ThinkFast: August 23, 2010
Posted in Main Blog (All Posts) on August 24th, 2010 4:38 am by HL
Nobel Prize-winning economist Paul Krugman notes in his New York Times column today that extending the Bush tax cuts for the wealthiest Americans would be the equivalent of writing checks “averaging $3 million each to the richest 120,000 people in the country.” Krugman also notes that making all the tax cuts permanent would “cost the federal government $680 billion in revenue over the next 10 years.”
The U.S. Chamber of Commerce, the country’s largest business lobby, has pledged to spend a record amount of $75 million in the 2010 elections. On top of the $190 million spent on lobbying since President Obama’s election, the numbers “give the group clout as a virtual third party and a powerful voice in what laws are made and who’s elected to write them.”

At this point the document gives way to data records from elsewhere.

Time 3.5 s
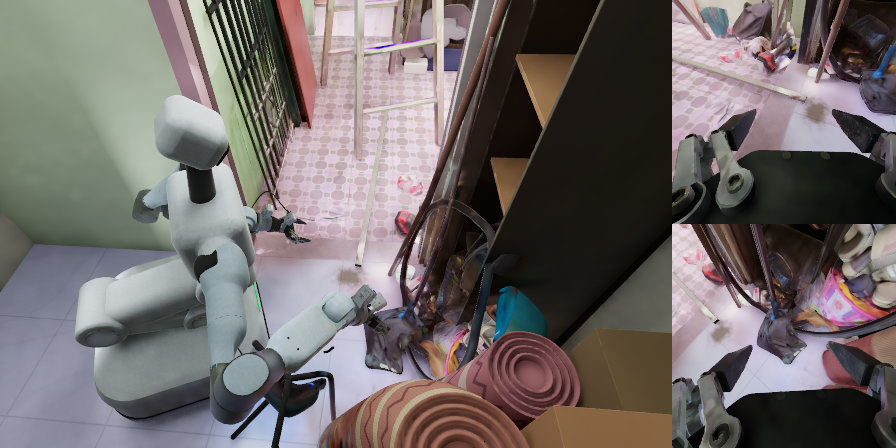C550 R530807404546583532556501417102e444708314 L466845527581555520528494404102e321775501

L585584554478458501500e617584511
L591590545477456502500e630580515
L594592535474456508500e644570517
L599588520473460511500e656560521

Although interest rates for the U.S. Treasury, home buyers, and companies continue to decline, they are rising quickly in one area: consumer credit cards. Yesterday, new rules went into effect that restricts banks’ abilities to assess penalty charges, and the Wall Street Journal reports that the banks “responded by pushing card rates to their highest level in nine years.”
Mother Jones reports that members of the taxpayer-funded U.S. Commission for International Religious Freedom have joined the “vociferous opposition” to the Islamic center in lower Manhattan. Commission members, who are charged with promoting “freedom of thought, conscience, and religion,” are now advocating that a place of worship for moderate Muslims cannot be tolerated.

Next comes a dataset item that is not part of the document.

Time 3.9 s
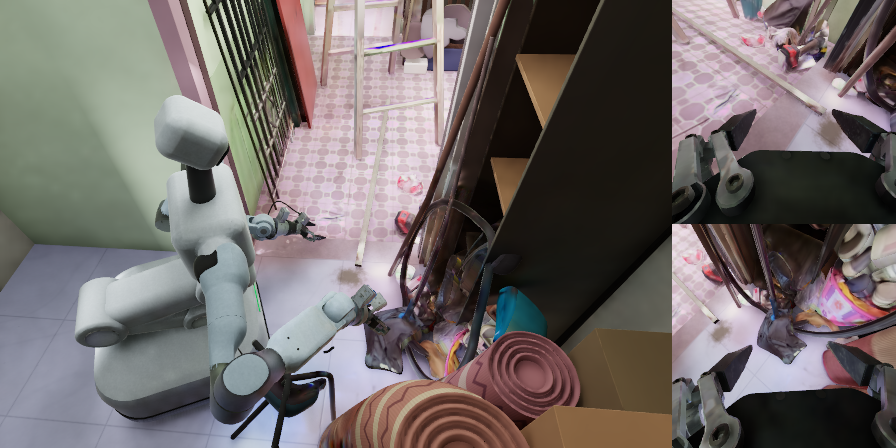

“Daisy Khan, one of the leading organizers behind the mosque and Islamic community center near ground zero in New York City, said Sunday that moving the project to another location is not currently on the table.” Khan also told ABC’s This Week that she believes the project will be built, despite fierce opposition driven by what she described as “beyond Islamophobia — it’s hate of Muslims.”
Almost half of the “1.3 million homeowners who enrolled in the Obama administration’s flagship mortgage-relief program have fallen out.” The data, which comes from a new report by the Treasury Department, suggests that “the $75 billion government effort is failing to slow the tide of foreclosures in the United States.”

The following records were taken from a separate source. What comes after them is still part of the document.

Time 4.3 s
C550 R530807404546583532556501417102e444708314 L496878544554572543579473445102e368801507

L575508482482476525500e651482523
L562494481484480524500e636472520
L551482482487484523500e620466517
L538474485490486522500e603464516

According to Army Gen. Ray Odierno, the U.S. may keep troops in Iraq past the Obama administration’s 2011 withdrawal target date. If the Iraqi Army requests American assistance with weapons systems to defend against insurgency, “we could be there (in Iraq) beyond 2011,” Odierno said on CNN’s State of the Union yesterday.
Vice President Joe Biden will address the Veterans of Foreign Wars in Indianapolis today, and will convey a positive message about progress in Iraq. Biden will tell the crowd that ongoing Iraqi political problems related to the March 7 elections will be resolved “in the near future,” according to administration officials, but he will not predict a date for a final agreement.
And finally: Nevada Assemblyman Harry Mortenson (D) is proposing a resolution to make the “Ne-VAH-da” pronunciation of his state’s name “equally acceptable to the one with the short ‘a.’” Nevadans “have long bristled” over the pronunciation, but “Mortenson says he’s not asking Nevadans to change. He just wants the Spanish pronunciation recognized.”